Furthermore, they made a conscious decision to simplify the language, jettisoning
whole features of C++ that they deemed to be unnecessary. This may or may not have been a
good idea, but C++ programmers used to these features will be justifiably annoyed at their
absence in Java. I’d like to look at four such features of C++ and show how (when
possible) their absence in Java can be worked around.
The most conspicuous omission, and one of the ones that spark really heated religious wars, is operator overloading. Java preserves function-name overloading, but not operator overloading.
This was a very intentional omission. The designers of the language felt that operator overloading wasn’t really necessary. It added complexity without enabling you to do anything you couldn’t do by other means.
Many people have cried foul. They use operator overloading all the time, it’s
convenient, and it simplifies their code. One example is scientific applications that
define their own numeric types, such as Complex, Matrix, Ratio,
or Bignum. If you’re doing a lot of math on different data types, you
don’t want to mess with manually converting types everywhere, and more importantly,
you don’t want to have to do a + b with some types of a and
b and add(a, b) with other types. This is confusing and
inconsistent.
You could, of course, standardize on the add(a, b) format for all
mathematical operations, but you lose automatic operator precedence and everything becomes
much longer and uglier. Instead of "(2 * a + 4 * b) / 3",
you’d have to write something like "div(add(mult(2, a), mult(4, b)),
3)". Which one of these expressions is easier to read? (Of course, 
would be easier yet, but it’s kind of hard
to type.)
Another thing operator overloading is frequently used for in C++ is accessing
individual elements in a collection. Everybody knows what "x = y[3]"

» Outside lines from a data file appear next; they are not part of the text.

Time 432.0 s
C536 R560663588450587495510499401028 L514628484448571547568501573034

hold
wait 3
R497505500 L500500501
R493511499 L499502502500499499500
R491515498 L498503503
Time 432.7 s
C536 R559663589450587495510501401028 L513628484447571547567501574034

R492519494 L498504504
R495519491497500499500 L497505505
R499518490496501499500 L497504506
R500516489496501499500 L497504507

or "a[b] = 3" mean, no matter what type of collection y
or a might be in these examples. In Java, on the other hand, if the
collection is an array, you say "x = y[3]", but if the collection
is a string, you say "x = y.charAt(3)", and if the collection is a Vector,
you say "x = (foo)y.elementAt(3)" [where "foo"
is the type of x]. At best, this is confusing.

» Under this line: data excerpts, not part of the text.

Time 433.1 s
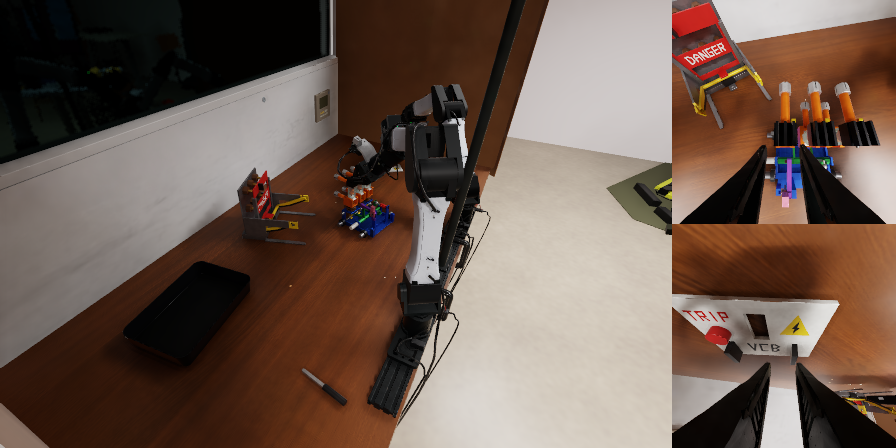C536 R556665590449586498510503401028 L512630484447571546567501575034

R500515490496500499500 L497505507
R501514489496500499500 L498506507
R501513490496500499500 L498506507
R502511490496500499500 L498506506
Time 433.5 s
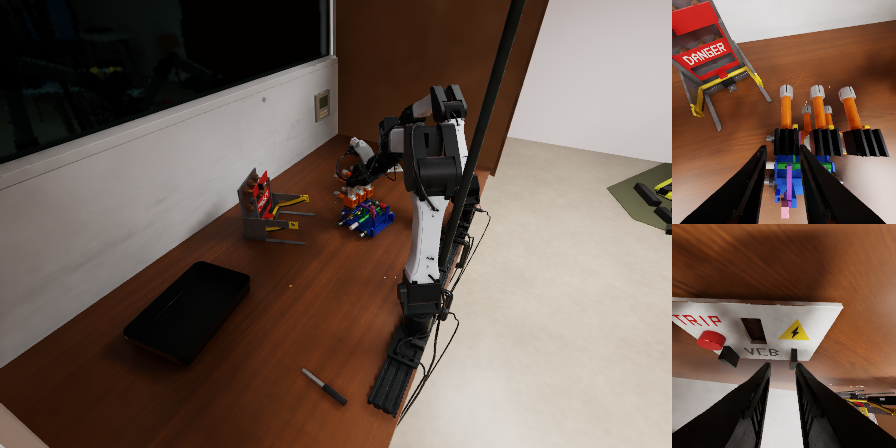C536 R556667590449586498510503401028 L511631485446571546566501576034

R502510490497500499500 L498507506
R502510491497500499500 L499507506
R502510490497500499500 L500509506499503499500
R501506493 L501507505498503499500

There are few other things operator overloading is used for in C++. A biggie is for implementing smart pointers and proxy classes so that their operation is completely (or almost completely) transparent to the code using them. There are situations where it’d be nice to be able to do this in Java too, but most of the things that C++ smart pointers do automatically (e.g., adjusting reference counts, deleting objects, etc.) aren’t necessary in Java.
Despite the usefulness of operator overloading, I suspect that it’ll never get added to the language. Operator overloading (at least C++-style operator overloading) does significantly complicate things, although Java’s overall design would eliminate some of the biggest hassles and there are simpler, more constrained alternatives to C++-style operator overloading that could be used instead. There’s no practical workaround either, other than the obvious one: use regular function calls and put up with the disadvantages described above. Personally, I find this not to be a really big deal, but there are a lot of people that do.
Java doesn’t have enumerated types. This is one thing I definitely have missed. In Java, the standard approach taken by the Java Class Libraries is to define named constants of some integral type. For example, where in C++, you’d write something like
enum EScrollbarStatus {
kScrollbarsNone,
kScrollbarsVertical,
kScrollbarsHorizontal,
kScrollbarsBoth
};
instead you’d do the following in Java:
public final int SCROLLBARS_NONE = 0; SCROLLBARS_VERTICAL = 1; SCROLLBARS_HORIZONTAL = 2; SCROLLBARS_BOTH = 3;
This is syntactically uglier, which is a pain, but a bigger problem is that it’s
not type-safe. In C++, you can define parameters and variables of type EScrollbarStatus.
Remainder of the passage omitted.